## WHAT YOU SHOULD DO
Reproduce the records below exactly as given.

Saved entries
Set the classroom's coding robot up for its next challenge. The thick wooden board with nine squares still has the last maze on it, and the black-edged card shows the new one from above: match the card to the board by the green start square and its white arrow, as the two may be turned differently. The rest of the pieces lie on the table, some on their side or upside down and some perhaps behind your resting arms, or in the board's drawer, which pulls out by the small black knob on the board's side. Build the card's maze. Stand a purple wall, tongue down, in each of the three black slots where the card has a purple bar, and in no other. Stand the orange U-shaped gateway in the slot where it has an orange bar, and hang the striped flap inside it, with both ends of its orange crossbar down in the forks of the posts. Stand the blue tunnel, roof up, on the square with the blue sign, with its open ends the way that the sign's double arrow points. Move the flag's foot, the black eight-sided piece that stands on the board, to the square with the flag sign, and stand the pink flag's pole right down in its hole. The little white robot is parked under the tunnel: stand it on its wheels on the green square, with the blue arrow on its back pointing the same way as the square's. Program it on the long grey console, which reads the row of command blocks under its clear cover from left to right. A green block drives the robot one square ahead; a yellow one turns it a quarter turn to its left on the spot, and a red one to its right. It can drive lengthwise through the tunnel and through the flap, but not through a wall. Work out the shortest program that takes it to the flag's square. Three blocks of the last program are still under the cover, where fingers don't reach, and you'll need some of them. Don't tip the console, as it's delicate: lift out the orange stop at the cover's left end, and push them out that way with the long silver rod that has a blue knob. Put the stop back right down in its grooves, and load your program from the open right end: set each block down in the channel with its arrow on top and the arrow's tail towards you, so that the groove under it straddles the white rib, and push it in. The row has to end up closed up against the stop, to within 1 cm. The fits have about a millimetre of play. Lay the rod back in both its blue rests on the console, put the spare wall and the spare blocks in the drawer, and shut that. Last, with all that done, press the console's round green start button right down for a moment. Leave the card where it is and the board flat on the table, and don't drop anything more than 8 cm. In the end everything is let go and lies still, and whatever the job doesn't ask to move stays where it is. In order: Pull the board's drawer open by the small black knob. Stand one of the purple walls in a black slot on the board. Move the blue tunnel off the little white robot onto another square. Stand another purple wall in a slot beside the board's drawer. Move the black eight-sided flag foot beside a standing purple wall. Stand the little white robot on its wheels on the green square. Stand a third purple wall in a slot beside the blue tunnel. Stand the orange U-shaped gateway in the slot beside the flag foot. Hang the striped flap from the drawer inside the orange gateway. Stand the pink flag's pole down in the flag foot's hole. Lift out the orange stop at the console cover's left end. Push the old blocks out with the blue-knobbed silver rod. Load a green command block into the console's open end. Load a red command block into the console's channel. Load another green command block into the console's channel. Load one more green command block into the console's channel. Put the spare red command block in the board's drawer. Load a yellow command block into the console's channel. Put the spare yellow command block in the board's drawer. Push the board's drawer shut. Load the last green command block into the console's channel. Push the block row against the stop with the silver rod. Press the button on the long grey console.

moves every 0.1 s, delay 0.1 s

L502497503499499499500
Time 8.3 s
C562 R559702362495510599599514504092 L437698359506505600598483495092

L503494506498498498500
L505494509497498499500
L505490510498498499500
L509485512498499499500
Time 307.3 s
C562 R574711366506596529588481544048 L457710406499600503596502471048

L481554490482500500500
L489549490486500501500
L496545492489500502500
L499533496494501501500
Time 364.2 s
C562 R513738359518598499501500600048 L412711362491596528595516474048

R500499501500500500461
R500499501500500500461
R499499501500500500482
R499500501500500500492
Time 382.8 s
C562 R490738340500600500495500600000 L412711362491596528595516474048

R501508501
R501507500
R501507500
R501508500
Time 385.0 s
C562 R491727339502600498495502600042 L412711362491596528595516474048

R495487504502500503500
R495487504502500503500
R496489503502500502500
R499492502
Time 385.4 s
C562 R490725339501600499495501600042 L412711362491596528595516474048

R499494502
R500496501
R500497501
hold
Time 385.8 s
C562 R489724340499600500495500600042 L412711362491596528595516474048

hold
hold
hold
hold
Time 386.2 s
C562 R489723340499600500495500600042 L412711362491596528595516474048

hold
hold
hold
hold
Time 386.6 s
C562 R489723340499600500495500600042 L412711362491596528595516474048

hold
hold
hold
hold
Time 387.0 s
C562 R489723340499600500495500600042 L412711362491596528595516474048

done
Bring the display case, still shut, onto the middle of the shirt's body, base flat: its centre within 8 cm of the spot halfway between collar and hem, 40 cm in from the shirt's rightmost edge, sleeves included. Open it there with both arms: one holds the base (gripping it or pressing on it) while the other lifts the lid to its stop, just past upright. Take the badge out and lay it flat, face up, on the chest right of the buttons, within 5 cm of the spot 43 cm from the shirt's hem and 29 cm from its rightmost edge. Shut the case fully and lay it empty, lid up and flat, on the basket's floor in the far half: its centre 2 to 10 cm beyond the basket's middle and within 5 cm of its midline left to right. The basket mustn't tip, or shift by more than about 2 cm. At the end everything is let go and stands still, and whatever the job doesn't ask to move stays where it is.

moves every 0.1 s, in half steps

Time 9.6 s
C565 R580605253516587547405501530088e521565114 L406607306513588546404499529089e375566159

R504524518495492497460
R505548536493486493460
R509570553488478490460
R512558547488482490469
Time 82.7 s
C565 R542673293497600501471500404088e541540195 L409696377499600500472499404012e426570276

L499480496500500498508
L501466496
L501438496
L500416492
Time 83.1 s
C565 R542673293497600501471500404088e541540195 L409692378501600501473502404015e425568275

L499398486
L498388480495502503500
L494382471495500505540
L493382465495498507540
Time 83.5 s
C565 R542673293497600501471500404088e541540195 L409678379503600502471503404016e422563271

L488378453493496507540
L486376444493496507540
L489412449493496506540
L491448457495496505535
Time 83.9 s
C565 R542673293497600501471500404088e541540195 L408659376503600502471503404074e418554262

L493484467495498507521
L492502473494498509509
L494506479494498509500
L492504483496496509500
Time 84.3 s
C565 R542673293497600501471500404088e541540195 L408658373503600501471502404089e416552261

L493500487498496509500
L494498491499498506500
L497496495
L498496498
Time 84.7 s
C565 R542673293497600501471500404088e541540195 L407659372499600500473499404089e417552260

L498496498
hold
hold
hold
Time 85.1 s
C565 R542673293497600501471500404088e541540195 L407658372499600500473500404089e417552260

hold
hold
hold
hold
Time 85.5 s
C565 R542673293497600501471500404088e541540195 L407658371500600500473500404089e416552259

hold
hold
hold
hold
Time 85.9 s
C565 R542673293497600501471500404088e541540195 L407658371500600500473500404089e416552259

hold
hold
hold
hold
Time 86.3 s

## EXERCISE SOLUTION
Set the classroom's coding robot up for its next challenge. The thick wooden board with nine squares still has the last maze on it, and the black-edged card shows the new one from above: match the card to the board by the green start square and its white arrow, as the two may be turned differently. The rest of the pieces lie on the table, some on their side or upside down and some perhaps behind your resting arms, or in the board's drawer, which pulls out by the small black knob on the board's side. Build the card's maze. Stand a purple wall, tongue down, in each of the three black slots where the card has a purple bar, and in no other. Stand the orange U-shaped gateway in the slot where it has an orange bar, and hang the striped flap inside it, with both ends of its orange crossbar down in the forks of the posts. Stand the blue tunnel, roof up, on the square with the blue sign, with its open ends the way that the sign's double arrow points. Move the flag's foot, the black eight-sided piece that stands on the board, to the square with the flag sign, and stand the pink flag's pole right down in its hole. The little white robot is parked under the tunnel: stand it on its wheels on the green square, with the blue arrow on its back pointing the same way as the square's. Program it on the long grey console, which reads the row of command blocks under its clear cover from left to right. A green block drives the robot one square ahead; a yellow one turns it a quarter turn to its left on the spot, and a red one to its right. It can drive lengthwise through the tunnel and through the flap, but not through a wall. Work out the shortest program that takes it to the flag's square. Three blocks of the last program are still under the cover, where fingers don't reach, and you'll need some of them. Don't tip the console, as it's delicate: lift out the orange stop at the cover's left end, and push them out that way with the long silver rod that has a blue knob. Put the stop back right down in its grooves, and load your program from the open right end: set each block down in the channel with its arrow on top and the arrow's tail towards you, so that the groove under it straddles the white rib, and push it in. The row has to end up closed up against the stop, to within 1 cm. The fits have about a millimetre of play. Lay the rod back in both its blue rests on the console, put the spare wall and the spare blocks in the drawer, and shut that. Last, with all that done, press the console's round green start button right down for a moment. Leave the card where it is and the board flat on the table, and don't drop anything more than 8 cm. In the end everything is let go and lies still, and whatever the job doesn't ask to move stays where it is. In order: Pull the board's drawer open by the small black knob. Stand one of the purple walls in a black slot on the board. Move the blue tunnel off the little white robot onto another square. Stand another purple wall in a slot beside the board's drawer. Move the black eight-sided flag foot beside a standing purple wall. Stand the little white robot on its wheels on the green square. Stand a third purple wall in a slot beside the blue tunnel. Stand the orange U-shaped gateway in the slot beside the flag foot. Hang the striped flap from the drawer inside the orange gateway. Stand the pink flag's pole down in the flag foot's hole. Lift out the orange stop at the console cover's left end. Push the old blocks out with the blue-knobbed silver rod. Load a green command block into the console's open end. Load a red command block into the console's channel. Load another green command block into the console's channel. Load one more green command block into the console's channel. Put the spare red command block in the board's drawer. Load a yellow command block into the console's channel. Put the spare yellow command block in the board's drawer. Push the board's drawer shut. Load the last green command block into the console's channel. Push the block row against the stop with the silver rod. Press the button on the long grey console.

moves every 0.1 s, delay 0.1 s

L502497503499499499500
Time 8.3 s
C562 R559702362495510599599514504092 L437698359506505600598483495092

L503494506498498498500
L505494509497498499500
L505490510498498499500
L509485512498499499500
Time 307.3 s
C562 R574711366506596529588481544048 L457710406499600503596502471048

L481554490482500500500
L489549490486500501500
L496545492489500502500
L499533496494501501500
Time 364.2 s
C562 R513738359518598499501500600048 L412711362491596528595516474048

R500499501500500500461
R500499501500500500461
R499499501500500500482
R499500501500500500492
Time 382.8 s
C562 R490738340500600500495500600000 L412711362491596528595516474048

R501508501
R501507500
R501507500
R501508500
Time 385.0 s
C562 R491727339502600498495502600042 L412711362491596528595516474048

R495487504502500503500
R495487504502500503500
R496489503502500502500
R499492502
Time 385.4 s
C562 R490725339501600499495501600042 L412711362491596528595516474048

R499494502
R500496501
R500497501
hold
Time 385.8 s
C562 R489724340499600500495500600042 L412711362491596528595516474048

hold
hold
hold
hold
Time 386.2 s
C562 R489723340499600500495500600042 L412711362491596528595516474048

hold
hold
hold
hold
Time 386.6 s
C562 R489723340499600500495500600042 L412711362491596528595516474048

hold
hold
hold
hold
Time 387.0 s
C562 R489723340499600500495500600042 L412711362491596528595516474048

done
Bring the display case, still shut, onto the middle of the shirt's body, base flat: its centre within 8 cm of the spot halfway between collar and hem, 40 cm in from the shirt's rightmost edge, sleeves included. Open it there with both arms: one holds the base (gripping it or pressing on it) while the other lifts the lid to its stop, just past upright. Take the badge out and lay it flat, face up, on the chest right of the buttons, within 5 cm of the spot 43 cm from the shirt's hem and 29 cm from its rightmost edge. Shut the case fully and lay it empty, lid up and flat, on the basket's floor in the far half: its centre 2 to 10 cm beyond the basket's middle and within 5 cm of its midline left to right. The basket mustn't tip, or shift by more than about 2 cm. At the end everything is let go and stands still, and whatever the job doesn't ask to move stays where it is.

moves every 0.1 s, in half steps

Time 9.6 s
C565 R580605253516587547405501530088e521565114 L406607306513588546404499529089e375566159

R504524518495492497460
R505548536493486493460
R509570553488478490460
R512558547488482490469
Time 82.7 s
C565 R542673293497600501471500404088e541540195 L409696377499600500472499404012e426570276

L499480496500500498508
L501466496
L501438496
L500416492
Time 83.1 s
C565 R542673293497600501471500404088e541540195 L409692378501600501473502404015e425568275

L499398486
L498388480495502503500
L494382471495500505540
L493382465495498507540
Time 83.5 s
C565 R542673293497600501471500404088e541540195 L409678379503600502471503404016e422563271

L488378453493496507540
L486376444493496507540
L489412449493496506540
L491448457495496505535
Time 83.9 s
C565 R542673293497600501471500404088e541540195 L408659376503600502471503404074e418554262

L493484467495498507521
L492502473494498509509
L494506479494498509500
L492504483496496509500
Time 84.3 s
C565 R542673293497600501471500404088e541540195 L408658373503600501471502404089e416552261

L493500487498496509500
L494498491499498506500
L497496495
L498496498
Time 84.7 s
C565 R542673293497600501471500404088e541540195 L407659372499600500473499404089e417552260

L498496498
hold
hold
hold
Time 85.1 s
C565 R542673293497600501471500404088e541540195 L407658372499600500473500404089e417552260

hold
hold
hold
hold
Time 85.5 s
C565 R542673293497600501471500404088e541540195 L407658371500600500473500404089e416552259

hold
hold
hold
hold
Time 85.9 s
C565 R542673293497600501471500404088e541540195 L407658371500600500473500404089e416552259

hold
hold
hold
hold
Time 86.3 s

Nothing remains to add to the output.